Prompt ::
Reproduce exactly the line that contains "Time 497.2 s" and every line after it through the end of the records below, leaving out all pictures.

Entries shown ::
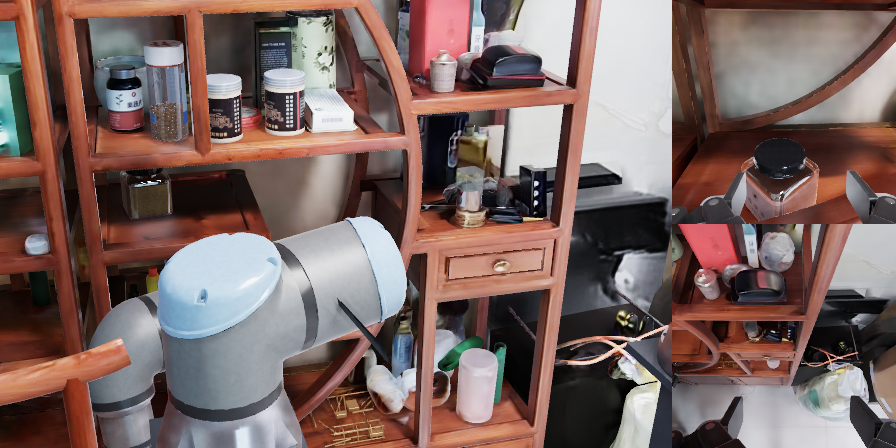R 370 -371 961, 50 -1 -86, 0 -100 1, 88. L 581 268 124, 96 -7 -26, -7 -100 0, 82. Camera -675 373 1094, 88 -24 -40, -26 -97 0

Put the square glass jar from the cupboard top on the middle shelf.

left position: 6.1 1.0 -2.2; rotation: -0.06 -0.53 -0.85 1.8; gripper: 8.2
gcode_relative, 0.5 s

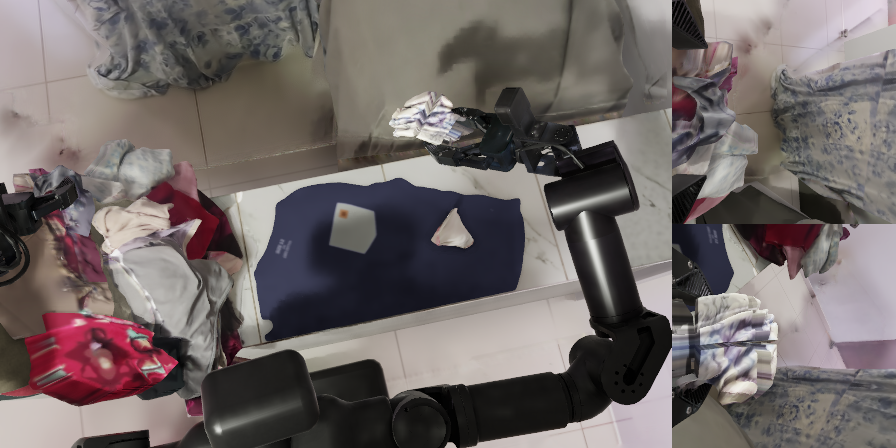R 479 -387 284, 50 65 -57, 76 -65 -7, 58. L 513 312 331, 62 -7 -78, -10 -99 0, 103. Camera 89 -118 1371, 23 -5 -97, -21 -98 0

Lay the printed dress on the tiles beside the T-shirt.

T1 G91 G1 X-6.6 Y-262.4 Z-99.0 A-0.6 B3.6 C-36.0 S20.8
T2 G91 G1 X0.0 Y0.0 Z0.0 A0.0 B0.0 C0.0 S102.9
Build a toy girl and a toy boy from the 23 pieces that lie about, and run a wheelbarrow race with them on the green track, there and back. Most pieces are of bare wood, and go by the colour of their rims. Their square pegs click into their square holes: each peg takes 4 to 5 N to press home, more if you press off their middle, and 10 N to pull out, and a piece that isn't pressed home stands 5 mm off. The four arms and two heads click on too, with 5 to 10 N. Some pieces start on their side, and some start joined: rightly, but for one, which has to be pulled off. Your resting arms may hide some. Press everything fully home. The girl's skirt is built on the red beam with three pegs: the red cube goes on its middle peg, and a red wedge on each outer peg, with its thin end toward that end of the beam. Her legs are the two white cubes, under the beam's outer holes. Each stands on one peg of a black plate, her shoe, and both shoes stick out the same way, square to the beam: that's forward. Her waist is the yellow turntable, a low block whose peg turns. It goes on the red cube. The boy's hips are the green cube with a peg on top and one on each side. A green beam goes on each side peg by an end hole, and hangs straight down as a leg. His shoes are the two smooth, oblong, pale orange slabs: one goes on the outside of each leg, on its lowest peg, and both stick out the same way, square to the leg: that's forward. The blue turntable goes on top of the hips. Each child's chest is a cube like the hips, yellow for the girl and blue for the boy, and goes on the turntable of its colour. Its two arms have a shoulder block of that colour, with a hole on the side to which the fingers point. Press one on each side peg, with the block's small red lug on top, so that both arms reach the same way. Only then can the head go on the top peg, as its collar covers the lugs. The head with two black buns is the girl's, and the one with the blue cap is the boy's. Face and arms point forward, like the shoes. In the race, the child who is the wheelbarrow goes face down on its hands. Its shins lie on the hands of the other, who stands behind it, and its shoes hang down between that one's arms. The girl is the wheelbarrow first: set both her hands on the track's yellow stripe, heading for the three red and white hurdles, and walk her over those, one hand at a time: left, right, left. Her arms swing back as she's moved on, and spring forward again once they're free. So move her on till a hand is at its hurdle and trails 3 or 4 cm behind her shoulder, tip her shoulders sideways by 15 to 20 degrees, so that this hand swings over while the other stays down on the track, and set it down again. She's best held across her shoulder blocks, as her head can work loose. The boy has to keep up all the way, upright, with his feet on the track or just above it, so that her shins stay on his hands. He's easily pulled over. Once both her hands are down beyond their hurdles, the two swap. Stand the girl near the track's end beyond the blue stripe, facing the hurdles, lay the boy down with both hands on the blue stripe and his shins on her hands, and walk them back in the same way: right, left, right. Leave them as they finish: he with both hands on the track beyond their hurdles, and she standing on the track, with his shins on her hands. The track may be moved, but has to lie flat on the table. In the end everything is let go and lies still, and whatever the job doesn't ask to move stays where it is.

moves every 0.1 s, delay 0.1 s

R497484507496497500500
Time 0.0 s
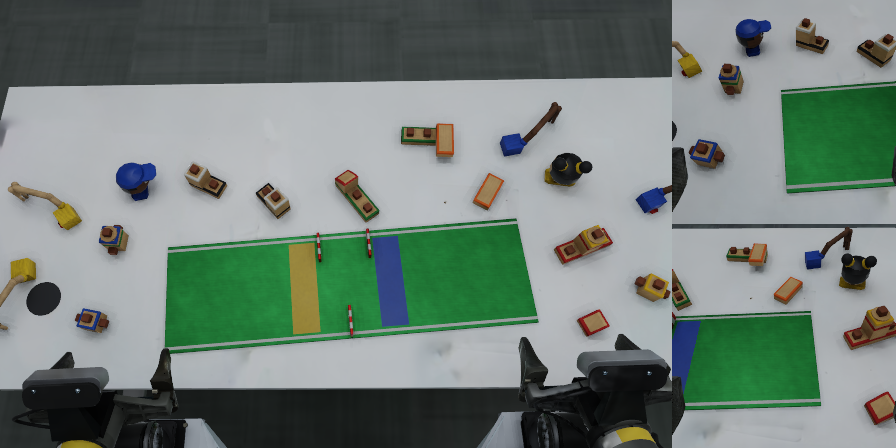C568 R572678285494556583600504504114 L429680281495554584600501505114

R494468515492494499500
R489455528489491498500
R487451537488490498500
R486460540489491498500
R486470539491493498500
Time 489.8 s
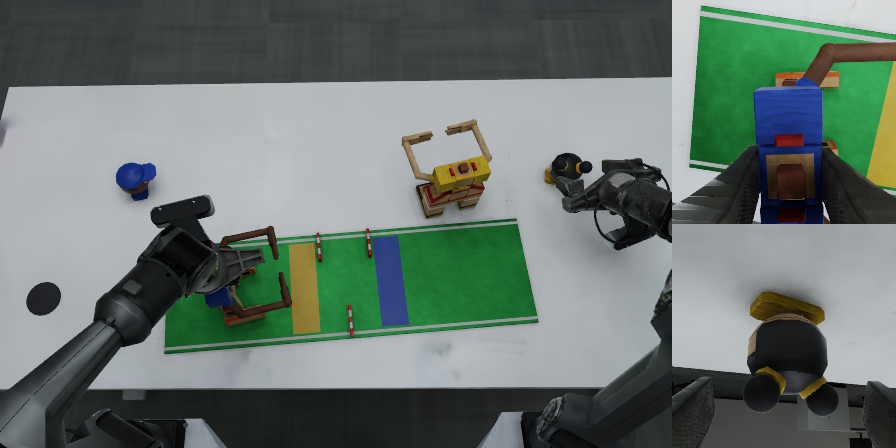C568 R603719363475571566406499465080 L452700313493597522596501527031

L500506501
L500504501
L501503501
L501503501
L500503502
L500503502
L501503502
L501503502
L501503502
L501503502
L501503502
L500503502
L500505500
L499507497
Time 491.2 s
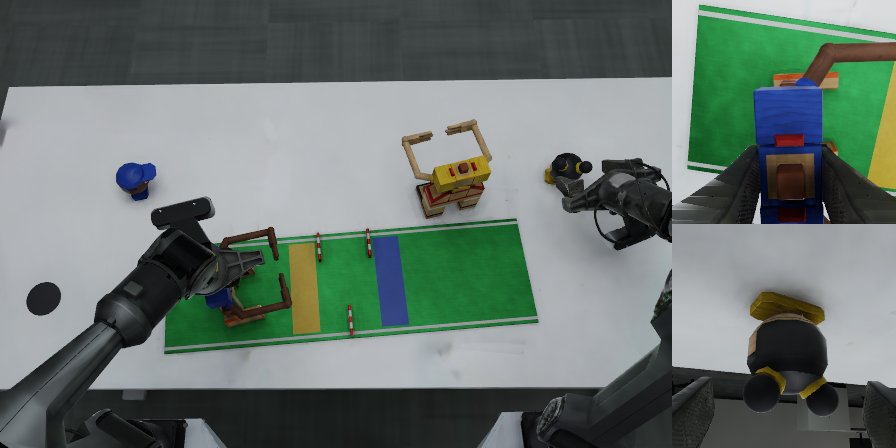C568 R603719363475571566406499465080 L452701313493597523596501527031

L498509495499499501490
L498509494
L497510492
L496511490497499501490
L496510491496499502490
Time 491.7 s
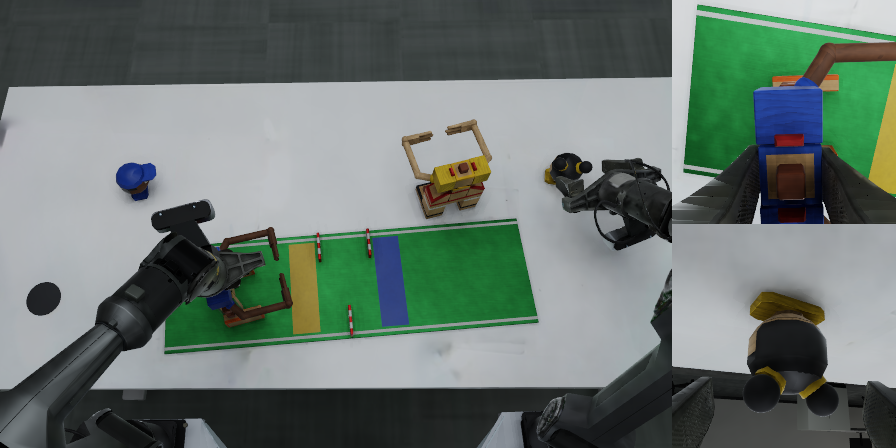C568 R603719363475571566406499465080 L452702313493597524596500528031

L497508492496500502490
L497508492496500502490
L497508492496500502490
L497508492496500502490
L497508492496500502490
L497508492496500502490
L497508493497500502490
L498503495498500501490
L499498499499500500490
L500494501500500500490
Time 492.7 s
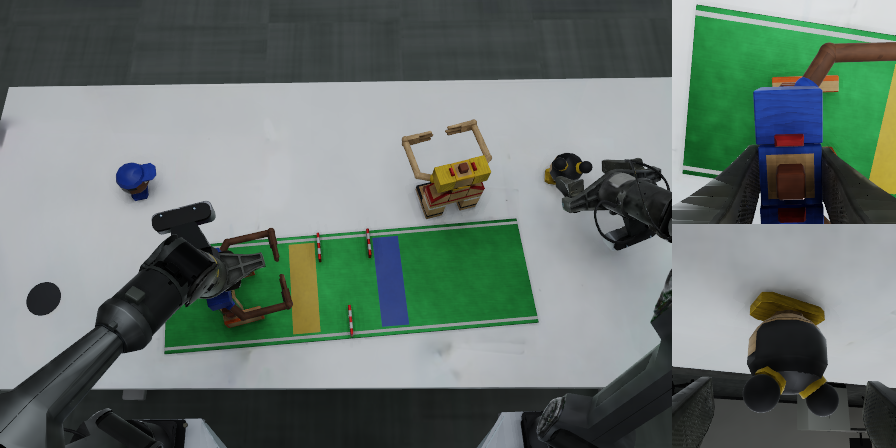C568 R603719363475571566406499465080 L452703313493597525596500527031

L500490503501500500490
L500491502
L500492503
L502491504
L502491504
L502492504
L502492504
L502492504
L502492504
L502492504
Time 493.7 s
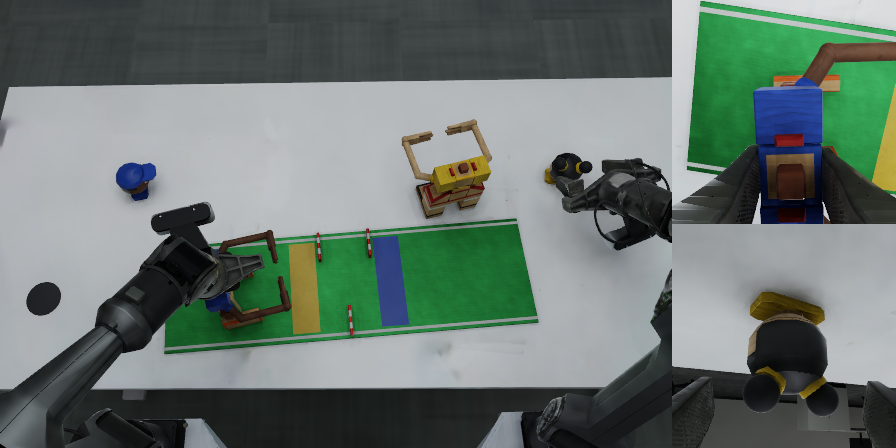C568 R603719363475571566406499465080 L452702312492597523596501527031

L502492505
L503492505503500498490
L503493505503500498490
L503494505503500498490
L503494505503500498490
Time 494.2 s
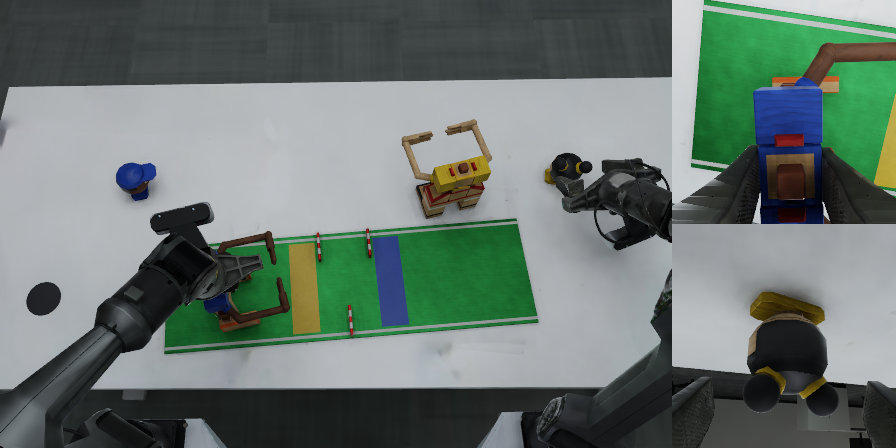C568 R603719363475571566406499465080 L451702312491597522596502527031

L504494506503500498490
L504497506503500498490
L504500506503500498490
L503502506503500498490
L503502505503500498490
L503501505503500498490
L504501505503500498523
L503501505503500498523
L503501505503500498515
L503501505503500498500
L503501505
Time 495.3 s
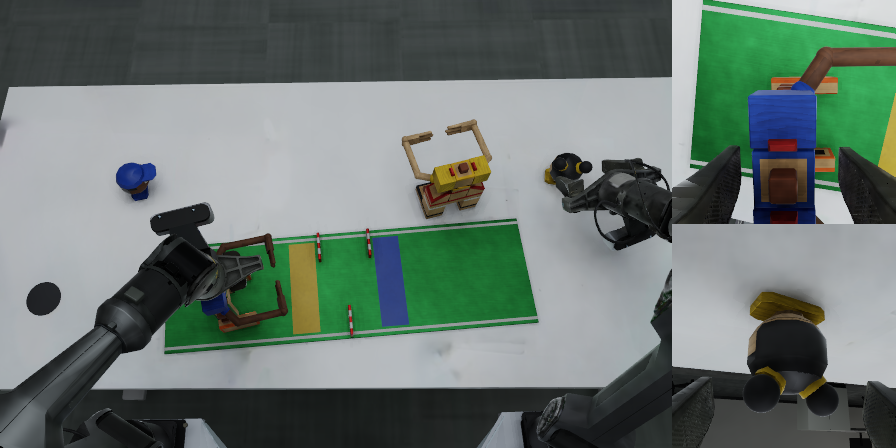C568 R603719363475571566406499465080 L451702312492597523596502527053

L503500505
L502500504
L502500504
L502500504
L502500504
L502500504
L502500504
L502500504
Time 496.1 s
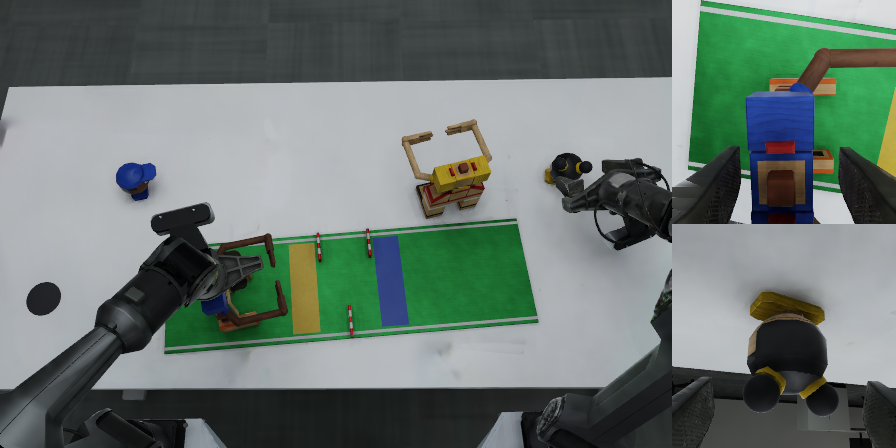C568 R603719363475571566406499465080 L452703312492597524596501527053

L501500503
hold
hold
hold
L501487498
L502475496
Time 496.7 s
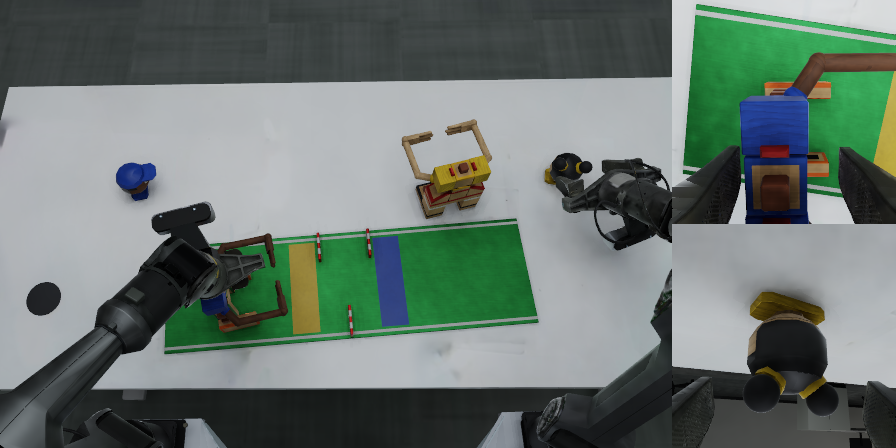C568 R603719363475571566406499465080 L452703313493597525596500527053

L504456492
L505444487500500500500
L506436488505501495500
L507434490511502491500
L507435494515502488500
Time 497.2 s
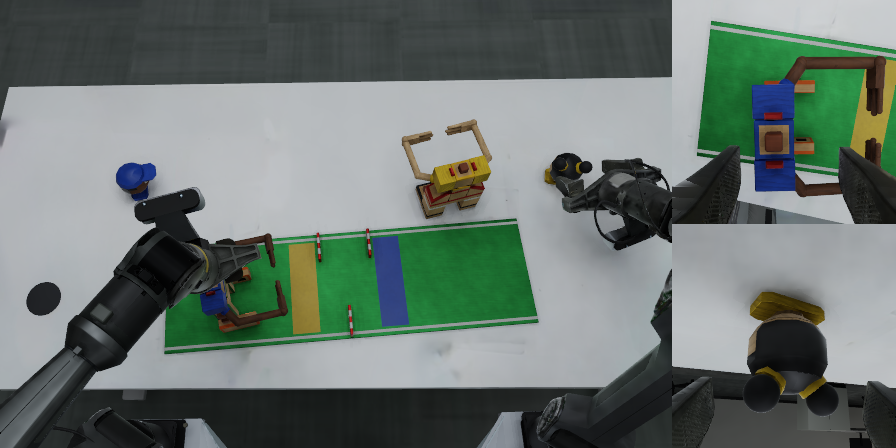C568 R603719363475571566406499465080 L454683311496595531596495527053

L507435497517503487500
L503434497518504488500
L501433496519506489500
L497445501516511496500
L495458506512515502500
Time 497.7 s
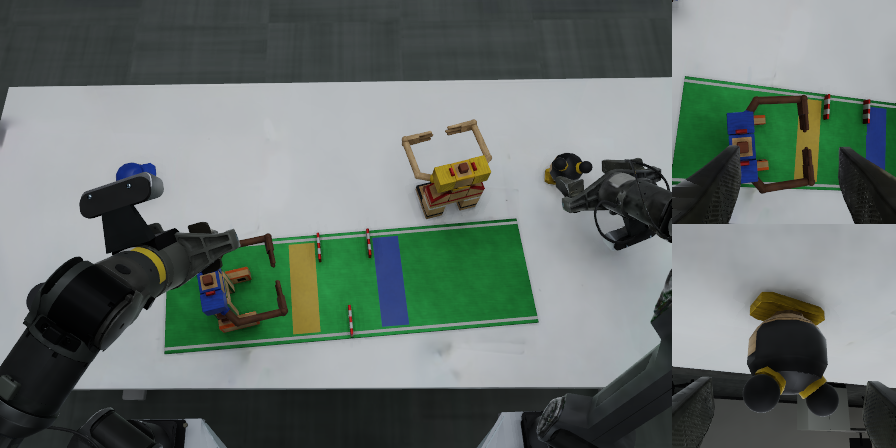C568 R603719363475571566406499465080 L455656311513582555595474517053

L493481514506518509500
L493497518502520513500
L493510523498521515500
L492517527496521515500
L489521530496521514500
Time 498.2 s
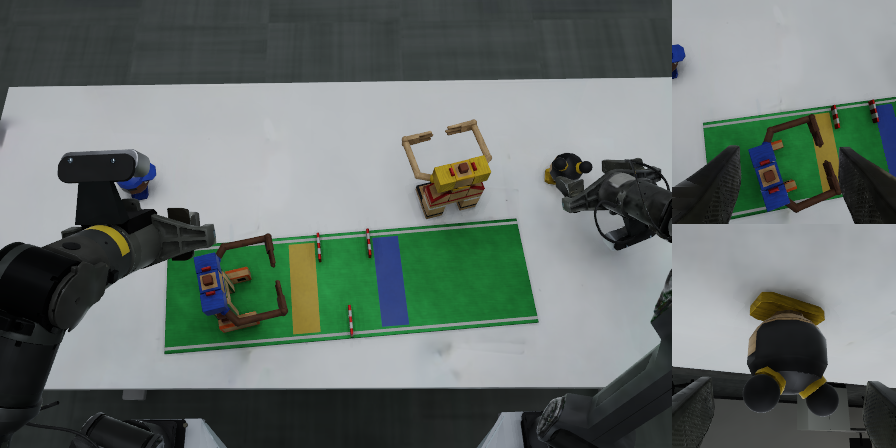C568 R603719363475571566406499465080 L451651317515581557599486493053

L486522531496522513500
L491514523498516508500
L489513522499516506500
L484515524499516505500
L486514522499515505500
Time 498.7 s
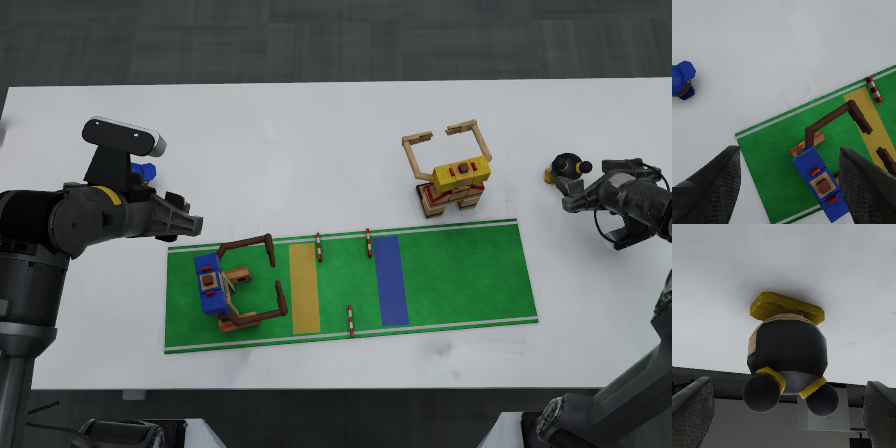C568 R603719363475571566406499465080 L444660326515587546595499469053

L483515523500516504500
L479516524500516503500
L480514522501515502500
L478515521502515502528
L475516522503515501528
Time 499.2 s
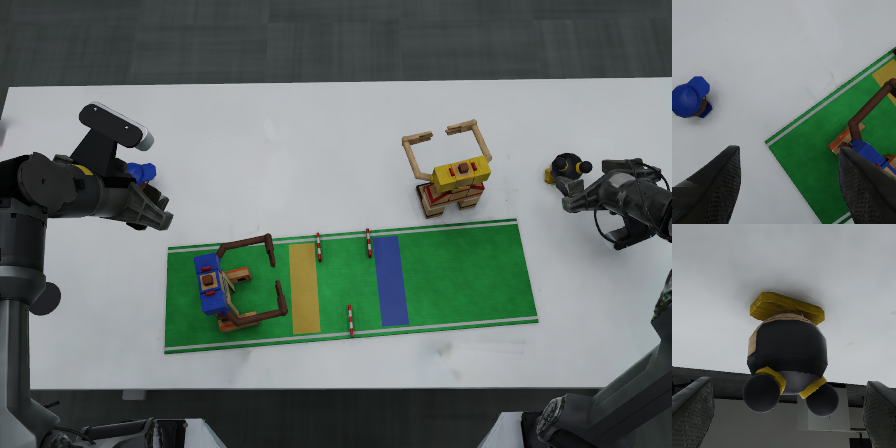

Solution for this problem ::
Time 497.2 s
C568 R603719363475571566406499465080 L454683311496595531596495527053

L507435497517503487500
L503434497518504488500
L501433496519506489500
L497445501516511496500
L495458506512515502500
Time 497.7 s
C568 R603719363475571566406499465080 L455656311513582555595474517053

L493481514506518509500
L493497518502520513500
L493510523498521515500
L492517527496521515500
L489521530496521514500
Time 498.2 s
C568 R603719363475571566406499465080 L451651317515581557599486493053

L486522531496522513500
L491514523498516508500
L489513522499516506500
L484515524499516505500
L486514522499515505500
Time 498.7 s
C568 R603719363475571566406499465080 L444660326515587546595499469053

L483515523500516504500
L479516524500516503500
L480514522501515502500
L478515521502515502528
L475516522503515501528
Time 499.2 s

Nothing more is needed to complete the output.